A health insurance claim is a stressful process at the worst possible time. Knowing the procedure in advance, keeping documents ready, and understanding your policy's specific exclusions transforms it from a crisis into a procedural matter. Spend an hour reading your policy fully — it's the cheapest insurance investment you'll ever make.

Frequently asked questions

Why are health insurance claims rejected?

Top 5 rejection reasons in India: (1) Pre-existing disease not declared at policy purchase, (2) Treatment falls within waiting period (typically 30-90 days for general; 2-4 years for specific conditions like cataract, joint replacement), (3) Hospital is not in network for cashless OR all required documents missing for reimbursement, (4) Excluded conditions (cosmetic surgery, dental unless accidental, pregnancy in some plans), (5) Claim amount exceeds sub-limit caps. Most rejections are preventable with careful policy disclosure at purchase.

How long does cashless claim approval take?
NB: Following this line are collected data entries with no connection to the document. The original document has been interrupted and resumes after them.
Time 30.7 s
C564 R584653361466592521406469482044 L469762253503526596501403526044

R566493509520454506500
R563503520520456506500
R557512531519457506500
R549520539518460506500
For planned hospitalization: 24-72 hours from when the hospital submits pre-auth to your insurer's TPA (Third Party Administrator). For emergency hospitalization: typically 4-12 hours after admission, once documents are submitted. Approval timelines vary materially by insurer — check IRDAI Annual Report grievance data before buying. Top performers: HDFC Ergo, Star Health (settlement), ICICI Lombard. Average industry timeline: 30-50 hours.
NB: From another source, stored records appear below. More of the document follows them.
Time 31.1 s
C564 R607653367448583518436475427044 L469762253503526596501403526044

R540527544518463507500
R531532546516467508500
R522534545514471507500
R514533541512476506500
What happens if my hospital is not in network?

You pay out-of-pocket and file a reimbursement claim afterward. Submit within 30 days of discharge. Required documents: original hospital bills, discharge summary, pre/post-hospitalization tests, prescriptions, payment receipts, claim form, KYC. Reimbursement typically takes 30-60 days after submission. Cash flow becomes your problem — keep a ₹2-5 lakh emergency liquid buffer if you anticipate this scenario.